Çalışmaların durduğu iddialarının ciddiye alınacak tarafı olmadığını söyleyen Karul Göbeklitepe üzerinden sansasyon yaratmanın artık hastalıklı bir hal aldığını söyledi:
“Bu haberler Amerikalı birinin içine tıbbi bir ürün reklamı yerleştirdiği bir video ile başladı. Bir çevre de reklam kısmını görmeyip konuyu istediği yere çekip yaygınlaştırdı. Göbeklitepe üzerinden sansasyon oluşturma eğilimi bir hastalık halini almış durumda. Bunların kaynağına bakıldığında ortak noktanın kişisel ve çok sıradan ya da maddi beklenti olduğunu görürsünüz.”
“Yurtdışından talimatla kazılar durdu demek Türk akademisine hakaret” diyen Karul daha önce de “Hiçbir Türk bilim insanı, hiçbir Türk kamu yetkilisi buradaki bilimsel çalışma için karar verilmesine, yönlendirilmesine zaten müsaade etmez. Toplumun da bu konuda müsterih olmasını bekliyoruz. Endişelenecek bir şey yok” demişti:
“Ancak buradaki toplum kolay maniple edilir düşüncesi çok küstahça. Ayrıca yurtdışından talimatla kazılar durduruldu diyebilmek de Türk akademisine, kurumlarına hakaret. Kısacası ciddiye alınacak hiçbir tarafı yok. Yine alandaki ağaçların kazıyı engellemek için dikildiği söylenmiş, arazi sahipleri daha yüksek kamulaştırma bedeli almak için biz diktik diyor zaten. Bununla ilgili koruma kurulunun aldığı mevcut bir karar var ve ağaçların taşınması uzun süredir gündemde.”

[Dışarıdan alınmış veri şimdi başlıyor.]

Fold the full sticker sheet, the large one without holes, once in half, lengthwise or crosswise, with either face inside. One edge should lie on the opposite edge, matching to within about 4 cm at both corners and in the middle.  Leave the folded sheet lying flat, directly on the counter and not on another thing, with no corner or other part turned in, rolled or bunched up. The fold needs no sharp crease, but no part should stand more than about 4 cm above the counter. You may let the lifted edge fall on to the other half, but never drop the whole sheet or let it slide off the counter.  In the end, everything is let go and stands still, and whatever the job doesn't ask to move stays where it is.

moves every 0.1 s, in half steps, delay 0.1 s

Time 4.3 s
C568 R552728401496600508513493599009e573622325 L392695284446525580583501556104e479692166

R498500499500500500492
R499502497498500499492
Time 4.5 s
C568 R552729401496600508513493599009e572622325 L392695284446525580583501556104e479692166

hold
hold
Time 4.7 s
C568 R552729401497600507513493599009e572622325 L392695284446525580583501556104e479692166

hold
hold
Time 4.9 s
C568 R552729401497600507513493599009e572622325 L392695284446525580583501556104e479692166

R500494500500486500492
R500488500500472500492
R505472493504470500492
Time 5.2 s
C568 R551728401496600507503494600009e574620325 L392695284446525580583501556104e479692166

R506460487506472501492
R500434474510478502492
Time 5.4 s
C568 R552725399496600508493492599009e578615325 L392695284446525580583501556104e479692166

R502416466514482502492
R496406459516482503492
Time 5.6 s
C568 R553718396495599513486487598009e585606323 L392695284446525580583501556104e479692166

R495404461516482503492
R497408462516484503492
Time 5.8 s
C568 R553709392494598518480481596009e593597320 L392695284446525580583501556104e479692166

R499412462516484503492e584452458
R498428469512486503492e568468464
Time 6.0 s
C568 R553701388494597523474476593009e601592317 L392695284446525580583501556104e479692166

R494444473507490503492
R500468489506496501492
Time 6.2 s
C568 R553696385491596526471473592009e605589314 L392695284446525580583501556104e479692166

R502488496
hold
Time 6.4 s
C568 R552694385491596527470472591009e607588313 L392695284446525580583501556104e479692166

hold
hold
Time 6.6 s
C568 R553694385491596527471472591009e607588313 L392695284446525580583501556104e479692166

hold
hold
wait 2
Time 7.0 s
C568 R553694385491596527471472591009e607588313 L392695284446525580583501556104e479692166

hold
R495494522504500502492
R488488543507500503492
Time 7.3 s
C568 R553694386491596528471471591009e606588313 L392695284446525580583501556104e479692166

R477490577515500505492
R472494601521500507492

Karul ayrıca Taş Tepeler Projesi’ni de anlattı. Şanlıurfa Neolitik Çağ Araştırmaları Projesi-Taş Tepeler, T.C. Kültür ve Turizm Bakanlığı tarafından ulusal ve uluslararası nitelikte farklı kurum ve üniversitelerden ekiplerin ortak çalışması olarak başlatılan projenin Cumhuriyet tarihinin baraj vb. zorunluluk olmadan sadece bilimsel hedeflerle bir araya gelinmiş en kapsamlı arkeoloji projesi olduğunu söyledi:
“Taş Tepeler Projesi, çokuluslu ekipler tarafından aynı bölgede ve eşzamanlı yürütülen çalışmalarla yerleşik hayatın başlangıcını ele alıyor. Yerleşiklik ve üretici yaşamın başlangıcı bugünkü toplum düzeninin temellerinin atıldığı bir süreci ifade eder ve bu nedenle şimdilik 10 alanda sürdürülen kazıların olduğu bu bölgeyi biz Büyük Dönüşümün Coğrafyası olarak adlandırıyoruz. Ele aldığımız insanlar ‘son avcı ilk yerleşik toplumlar’ ve bu dönüşümün izlerini en iyi barındıran bir bölgedeyiz. Taş Tepeler bize Anadolu’nun insanlık tarihine yaptığı katkıyı, tarih öncesi çevreyi ve insanın 12 bin yıl önce bilişsel dönüşümünün eşsiz kanıtlarını sunuyor.”